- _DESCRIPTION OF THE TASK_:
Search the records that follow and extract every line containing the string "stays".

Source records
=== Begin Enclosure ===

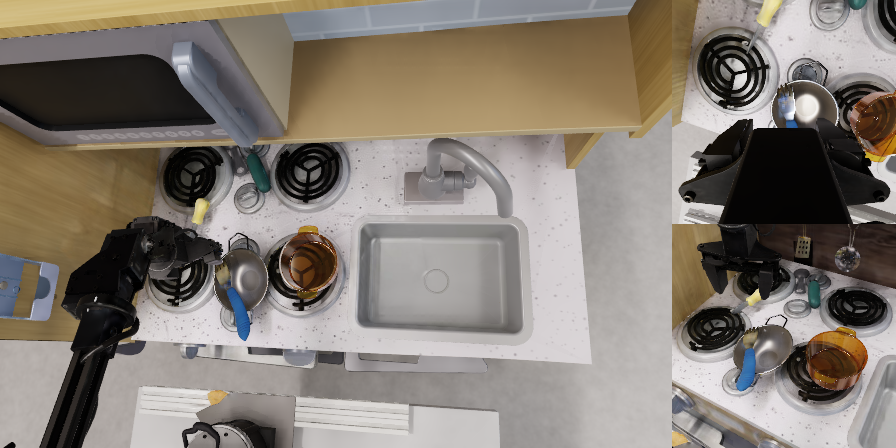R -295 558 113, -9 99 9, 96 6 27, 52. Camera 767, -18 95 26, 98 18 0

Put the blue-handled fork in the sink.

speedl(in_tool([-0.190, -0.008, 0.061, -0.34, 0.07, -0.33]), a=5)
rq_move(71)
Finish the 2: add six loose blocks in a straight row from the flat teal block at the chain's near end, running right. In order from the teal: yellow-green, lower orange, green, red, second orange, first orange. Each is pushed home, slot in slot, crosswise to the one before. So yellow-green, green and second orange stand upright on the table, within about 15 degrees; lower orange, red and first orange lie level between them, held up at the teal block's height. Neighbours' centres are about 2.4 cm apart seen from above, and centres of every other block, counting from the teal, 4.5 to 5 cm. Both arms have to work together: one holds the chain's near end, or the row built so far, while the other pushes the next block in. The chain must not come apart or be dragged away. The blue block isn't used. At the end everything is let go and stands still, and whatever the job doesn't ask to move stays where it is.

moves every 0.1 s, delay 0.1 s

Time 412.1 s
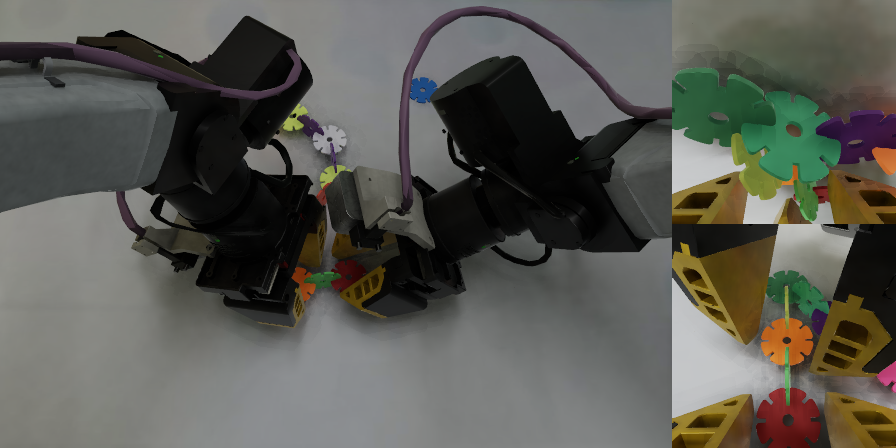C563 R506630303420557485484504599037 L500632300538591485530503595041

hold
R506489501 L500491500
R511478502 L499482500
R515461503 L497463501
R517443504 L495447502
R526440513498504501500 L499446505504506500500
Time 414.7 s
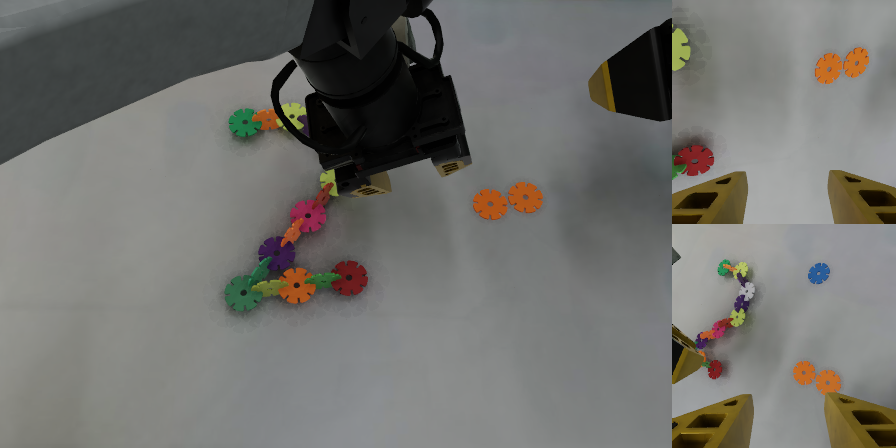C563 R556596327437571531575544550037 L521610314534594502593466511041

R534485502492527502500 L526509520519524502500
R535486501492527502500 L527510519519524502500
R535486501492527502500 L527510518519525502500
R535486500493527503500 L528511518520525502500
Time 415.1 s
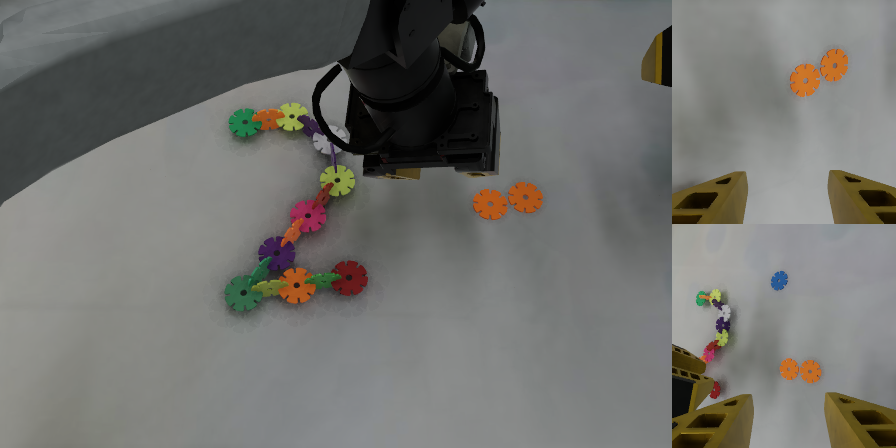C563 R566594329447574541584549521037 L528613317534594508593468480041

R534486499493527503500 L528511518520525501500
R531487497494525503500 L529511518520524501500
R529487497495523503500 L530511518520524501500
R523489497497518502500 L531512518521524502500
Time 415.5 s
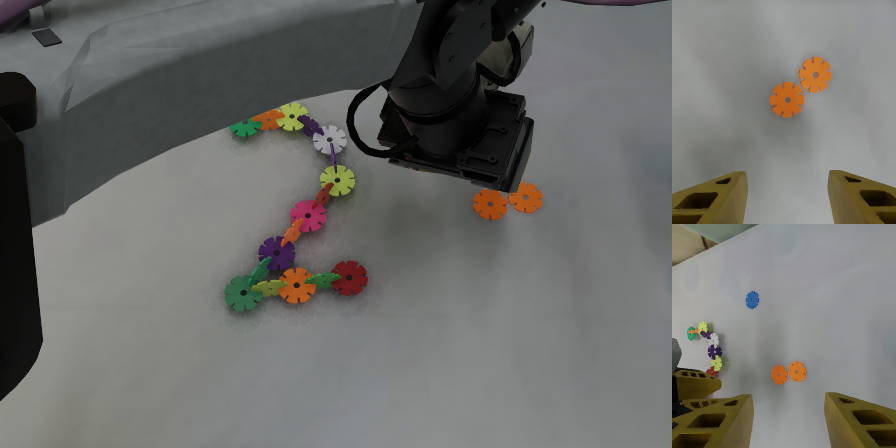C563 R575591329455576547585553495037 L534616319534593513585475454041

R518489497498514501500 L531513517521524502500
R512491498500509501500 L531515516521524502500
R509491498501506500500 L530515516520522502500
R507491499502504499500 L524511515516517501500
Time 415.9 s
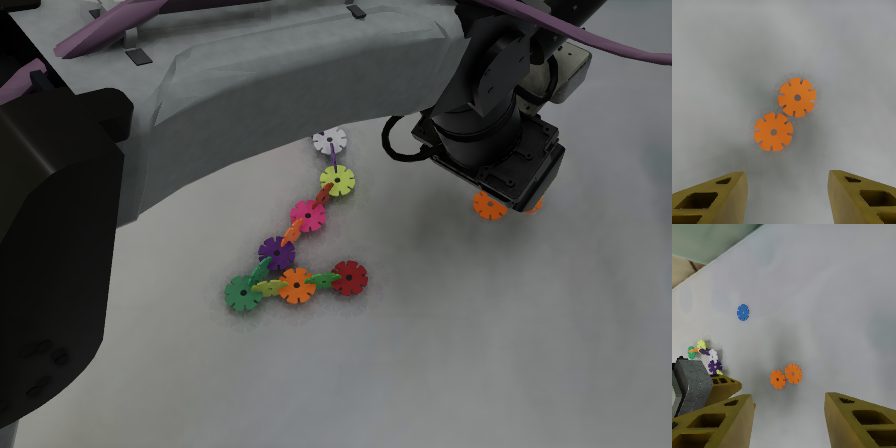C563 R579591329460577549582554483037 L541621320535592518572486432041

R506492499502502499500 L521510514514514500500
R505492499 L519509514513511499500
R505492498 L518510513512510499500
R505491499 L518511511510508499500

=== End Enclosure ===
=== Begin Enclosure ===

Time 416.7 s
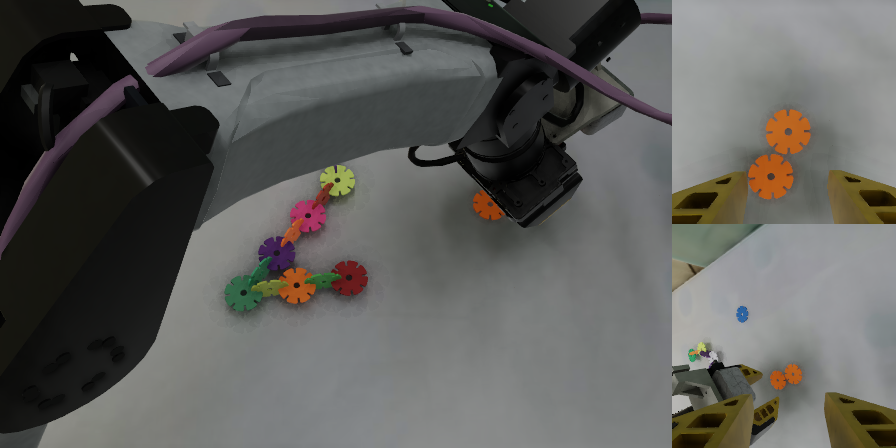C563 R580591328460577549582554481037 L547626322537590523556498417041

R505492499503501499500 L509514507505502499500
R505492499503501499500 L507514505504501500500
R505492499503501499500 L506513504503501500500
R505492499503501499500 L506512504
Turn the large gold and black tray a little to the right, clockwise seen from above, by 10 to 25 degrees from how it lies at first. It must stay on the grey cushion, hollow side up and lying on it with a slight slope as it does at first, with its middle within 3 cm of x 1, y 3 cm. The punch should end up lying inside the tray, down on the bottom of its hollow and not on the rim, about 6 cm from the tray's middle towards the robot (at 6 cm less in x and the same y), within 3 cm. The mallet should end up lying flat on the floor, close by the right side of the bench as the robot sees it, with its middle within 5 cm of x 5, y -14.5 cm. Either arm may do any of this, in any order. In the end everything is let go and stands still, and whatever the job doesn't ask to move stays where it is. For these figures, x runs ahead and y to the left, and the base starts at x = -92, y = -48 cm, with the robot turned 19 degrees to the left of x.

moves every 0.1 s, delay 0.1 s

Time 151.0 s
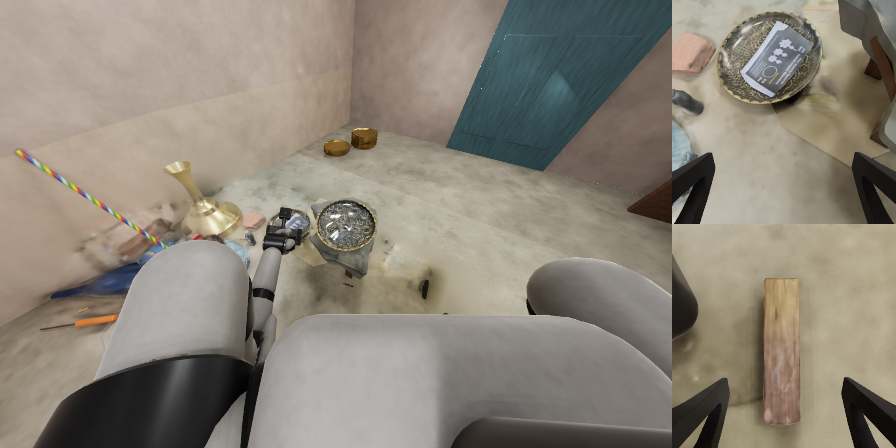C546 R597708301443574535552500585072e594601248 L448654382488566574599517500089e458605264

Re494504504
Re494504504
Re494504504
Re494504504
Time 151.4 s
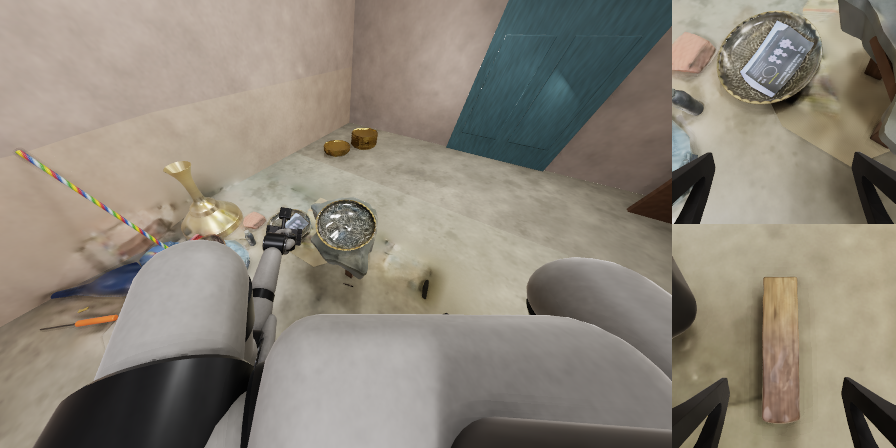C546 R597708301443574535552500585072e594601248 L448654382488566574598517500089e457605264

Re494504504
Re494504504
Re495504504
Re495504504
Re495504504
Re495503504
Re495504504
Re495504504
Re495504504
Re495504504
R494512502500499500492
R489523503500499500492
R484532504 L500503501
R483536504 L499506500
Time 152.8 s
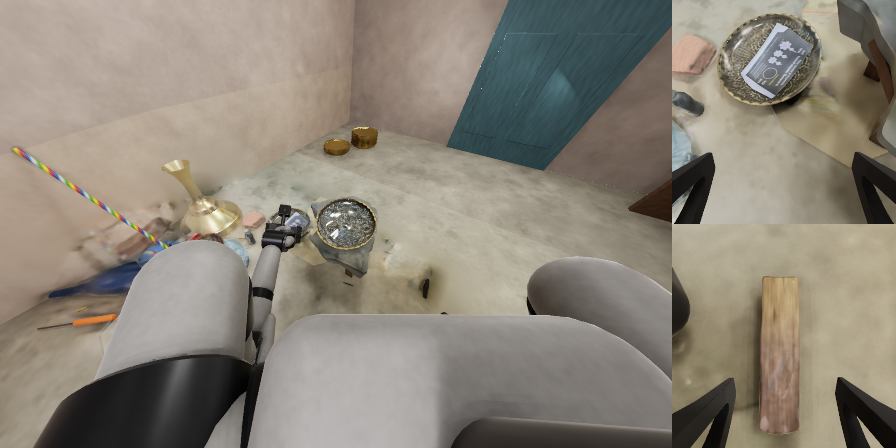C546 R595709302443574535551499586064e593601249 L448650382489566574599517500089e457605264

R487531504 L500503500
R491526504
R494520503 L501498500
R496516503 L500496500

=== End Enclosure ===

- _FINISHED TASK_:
Finish the 2: add six loose blocks in a straight row from the flat teal block at the chain's near end, running right. In order from the teal: yellow-green, lower orange, green, red, second orange, first orange. Each is pushed home, slot in slot, crosswise to the one before. So yellow-green, green and second orange stand upright on the table, within about 15 degrees; lower orange, red and first orange lie level between them, held up at the teal block's height. Neighbours' centres are about 2.4 cm apart seen from above, and centres of every other block, counting from the teal, 4.5 to 5 cm. Both arms have to work together: one holds the chain's near end, or the row built so far, while the other pushes the next block in. The chain must not come apart or be dragged away. The blue block isn't used. At the end everything is let go and stands still, and whatever the job doesn't ask to move stays where it is.
Turn the large gold and black tray a little to the right, clockwise seen from above, by 10 to 25 degrees from how it lies at first. It must stay on the grey cushion, hollow side up and lying on it with a slight slope as it does at first, with its middle within 3 cm of x 1, y 3 cm. The punch should end up lying inside the tray, down on the bottom of its hollow and not on the rim, about 6 cm from the tray's middle towards the robot (at 6 cm less in x and the same y), within 3 cm. The mallet should end up lying flat on the floor, close by the right side of the bench as the robot sees it, with its middle within 5 cm of x 5, y -14.5 cm. Either arm may do any of this, in any order. In the end everything is let go and stands still, and whatever the job doesn't ask to move stays where it is. For these figures, x runs ahead and y to the left, and the base starts at x = -92, y = -48 cm, with the robot turned 19 degrees to the left of x.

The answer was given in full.